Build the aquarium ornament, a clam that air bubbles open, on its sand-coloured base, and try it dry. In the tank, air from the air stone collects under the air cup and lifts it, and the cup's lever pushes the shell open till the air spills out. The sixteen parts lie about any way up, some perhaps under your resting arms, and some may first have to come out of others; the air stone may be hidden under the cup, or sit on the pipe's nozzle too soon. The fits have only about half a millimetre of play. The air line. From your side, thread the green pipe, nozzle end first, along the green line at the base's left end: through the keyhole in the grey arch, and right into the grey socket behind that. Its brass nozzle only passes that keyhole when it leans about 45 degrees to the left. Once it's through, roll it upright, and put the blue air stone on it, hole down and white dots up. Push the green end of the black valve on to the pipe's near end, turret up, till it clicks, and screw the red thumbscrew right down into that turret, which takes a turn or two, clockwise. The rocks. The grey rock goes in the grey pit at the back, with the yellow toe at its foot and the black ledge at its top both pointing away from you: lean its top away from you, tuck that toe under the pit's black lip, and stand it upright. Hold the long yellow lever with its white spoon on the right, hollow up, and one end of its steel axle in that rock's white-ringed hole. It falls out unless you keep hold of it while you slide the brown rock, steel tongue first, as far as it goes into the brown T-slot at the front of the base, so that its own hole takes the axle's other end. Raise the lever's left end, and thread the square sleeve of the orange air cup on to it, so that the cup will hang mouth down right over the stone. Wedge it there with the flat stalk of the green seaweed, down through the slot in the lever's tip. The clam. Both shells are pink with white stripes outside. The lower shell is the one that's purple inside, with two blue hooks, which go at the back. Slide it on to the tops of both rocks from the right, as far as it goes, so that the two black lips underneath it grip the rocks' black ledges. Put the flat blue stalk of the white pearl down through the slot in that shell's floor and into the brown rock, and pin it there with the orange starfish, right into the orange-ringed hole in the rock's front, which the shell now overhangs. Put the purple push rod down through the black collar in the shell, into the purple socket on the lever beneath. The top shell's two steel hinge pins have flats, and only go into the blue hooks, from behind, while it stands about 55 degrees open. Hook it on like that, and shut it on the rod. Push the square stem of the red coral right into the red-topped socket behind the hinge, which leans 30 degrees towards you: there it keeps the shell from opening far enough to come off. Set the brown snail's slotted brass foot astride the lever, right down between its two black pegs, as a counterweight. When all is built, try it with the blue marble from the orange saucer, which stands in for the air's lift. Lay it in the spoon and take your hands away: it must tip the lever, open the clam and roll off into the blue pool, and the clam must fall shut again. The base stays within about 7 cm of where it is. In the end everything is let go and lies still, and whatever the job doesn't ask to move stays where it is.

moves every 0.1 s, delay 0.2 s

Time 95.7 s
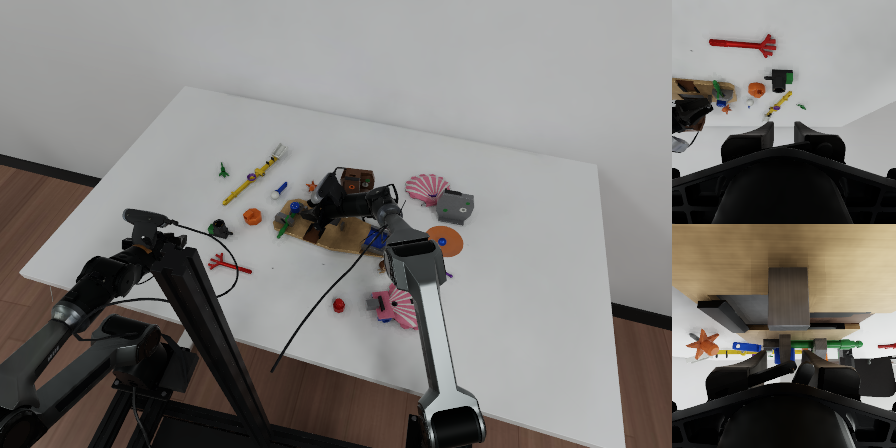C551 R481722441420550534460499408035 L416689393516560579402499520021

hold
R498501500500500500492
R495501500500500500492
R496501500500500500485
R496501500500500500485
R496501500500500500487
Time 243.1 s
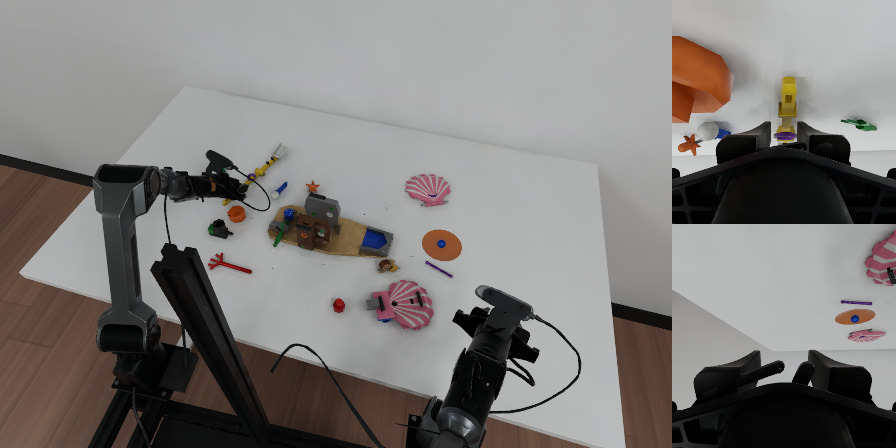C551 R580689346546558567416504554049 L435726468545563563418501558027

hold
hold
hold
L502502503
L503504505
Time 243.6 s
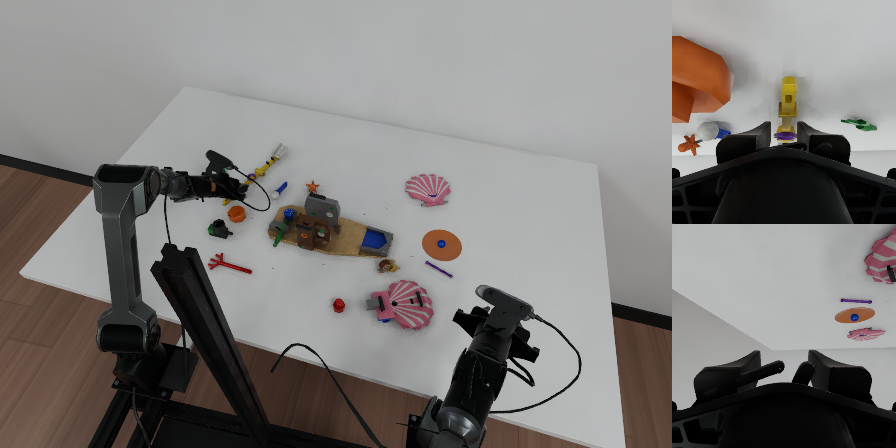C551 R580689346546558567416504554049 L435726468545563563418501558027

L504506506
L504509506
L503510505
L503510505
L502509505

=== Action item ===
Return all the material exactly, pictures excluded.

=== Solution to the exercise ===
Build the aquarium ornament, a clam that air bubbles open, on its sand-coloured base, and try it dry. In the tank, air from the air stone collects under the air cup and lifts it, and the cup's lever pushes the shell open till the air spills out. The sixteen parts lie about any way up, some perhaps under your resting arms, and some may first have to come out of others; the air stone may be hidden under the cup, or sit on the pipe's nozzle too soon. The fits have only about half a millimetre of play. The air line. From your side, thread the green pipe, nozzle end first, along the green line at the base's left end: through the keyhole in the grey arch, and right into the grey socket behind that. Its brass nozzle only passes that keyhole when it leans about 45 degrees to the left. Once it's through, roll it upright, and put the blue air stone on it, hole down and white dots up. Push the green end of the black valve on to the pipe's near end, turret up, till it clicks, and screw the red thumbscrew right down into that turret, which takes a turn or two, clockwise. The rocks. The grey rock goes in the grey pit at the back, with the yellow toe at its foot and the black ledge at its top both pointing away from you: lean its top away from you, tuck that toe under the pit's black lip, and stand it upright. Hold the long yellow lever with its white spoon on the right, hollow up, and one end of its steel axle in that rock's white-ringed hole. It falls out unless you keep hold of it while you slide the brown rock, steel tongue first, as far as it goes into the brown T-slot at the front of the base, so that its own hole takes the axle's other end. Raise the lever's left end, and thread the square sleeve of the orange air cup on to it, so that the cup will hang mouth down right over the stone. Wedge it there with the flat stalk of the green seaweed, down through the slot in the lever's tip. The clam. Both shells are pink with white stripes outside. The lower shell is the one that's purple inside, with two blue hooks, which go at the back. Slide it on to the tops of both rocks from the right, as far as it goes, so that the two black lips underneath it grip the rocks' black ledges. Put the flat blue stalk of the white pearl down through the slot in that shell's floor and into the brown rock, and pin it there with the orange starfish, right into the orange-ringed hole in the rock's front, which the shell now overhangs. Put the purple push rod down through the black collar in the shell, into the purple socket on the lever beneath. The top shell's two steel hinge pins have flats, and only go into the blue hooks, from behind, while it stands about 55 degrees open. Hook it on like that, and shut it on the rod. Push the square stem of the red coral right into the red-topped socket behind the hinge, which leans 30 degrees towards you: there it keeps the shell from opening far enough to come off. Set the brown snail's slotted brass foot astride the lever, right down between its two black pegs, as a counterweight. When all is built, try it with the blue marble from the orange saucer, which stands in for the air's lift. Lay it in the spoon and take your hands away: it must tip the lever, open the clam and roll off into the blue pool, and the clam must fall shut again. The base stays within about 7 cm of where it is. In the end everything is let go and lies still, and whatever the job doesn't ask to move stays where it is.

moves every 0.1 s, delay 0.2 s

Time 95.7 s
C551 R481722441420550534460499408035 L416689393516560579402499520021

hold
R498501500500500500492
R495501500500500500492
R496501500500500500485
R496501500500500500485
R496501500500500500487
Time 243.1 s
C551 R580689346546558567416504554049 L435726468545563563418501558027

hold
hold
hold
L502502503
L503504505
Time 243.6 s
C551 R580689346546558567416504554049 L435726468545563563418501558027

L504506506
L504509506
L503510505
L503510505
L502509505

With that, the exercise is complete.